8. The method of claim 1, wherein, The step of determining the service processing waiting time for the target user based on the predicted total service time includes: From the pending services, identify the services that are in the "start processing" state and determine the start processing duration for each service. The total predicted time for each business transaction is taken as the target total predicted time, and a time deviation coefficient is determined based on the start time and the target total predicted time. The business processing waiting time for the target user is determined based on the predicted total time, the total number of tellers, and the time deviation coefficient; wherein, the predicted total time is the sum of the predicted total time for each of the pending businesses.

9. The method of claim 8, wherein, The step of determining the time deviation coefficient based on the start processing time and the target predicted total time includes: If the total processing time exceeds the sum of the target predicted total processing time, the time deviation coefficient is determined based on the ratio between the total processing time and the sum of the target predicted total processing time; wherein, the total processing time is the sum of all the processing times, and the sum of the target predicted total processing time is the sum of all the target predicted total processing times. If the total processing time at the start is less than or equal to the target predicted total processing time, the time deviation coefficient is determined based on the difference between the total processing time at the start and the target predicted total processing time.

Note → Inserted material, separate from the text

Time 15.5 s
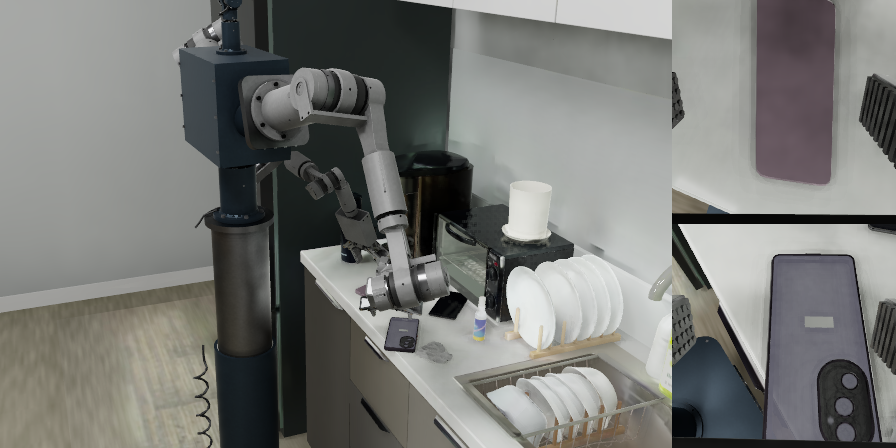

10. The method of claim 8, wherein, The step of determining the service processing waiting time for the target user based on the predicted total processing time, the total number of tellers, and the processing time deviation coefficient includes: The total predicted time adjustment value is determined based on the product of the predicted total time and the time deviation coefficient. The business processing waiting time for the target user is determined based on the ratio between the predicted total time adjustment value and the total number of tellers.

11. A device for predicting business processing waiting time, characterized in that, The device includes: The information determination module is used to determine at least one other user whose business processing order is ahead of the target user, and to determine at least one candidate business step included in the pending business of the other user, and to determine the baseline time interval corresponding to the candidate business step; The business process time prediction module is used to determine the time correction coefficient based on the other user profiles of the other users and the current teller profile of the current teller, and to correct the baseline time interval based on the time correction coefficient to determine the predicted time of the business process corresponding to the candidate business process; wherein, the current teller is the teller who handles the pending business. The business processing waiting time prediction module is used to determine the total predicted time of the pending business based on the predicted time of the business process, and to determine the business processing waiting time for the target user based on the total predicted time of the business process.

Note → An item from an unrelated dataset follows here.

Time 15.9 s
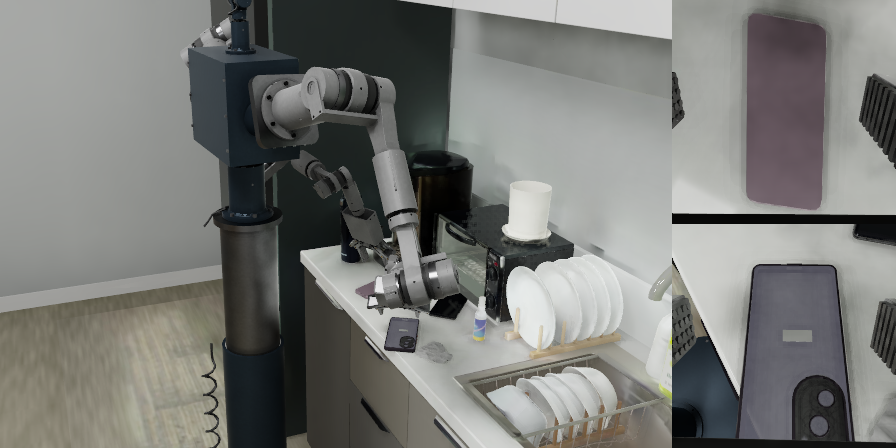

12. An electronic device, characterized in that, The electronic device includes: At least one processor; and A memory communicatively connected to the at least one processor; wherein, The memory stores a computer program that can be executed by the at least one processor, the computer program being executed by the at least one processor to enable the at least one processor to perform the business processing waiting time prediction method according to any one of claims 1-10.

13. A computer-readable storage medium, characterized in that, The computer-readable storage medium stores computer instructions for causing a processor to execute the business processing waiting time prediction method according to any one of claims 1-10.

14. A computer program product comprising a computer program that, when executed by a processor, implements a method for predicting business processing waiting time according to any one of claims 1-10.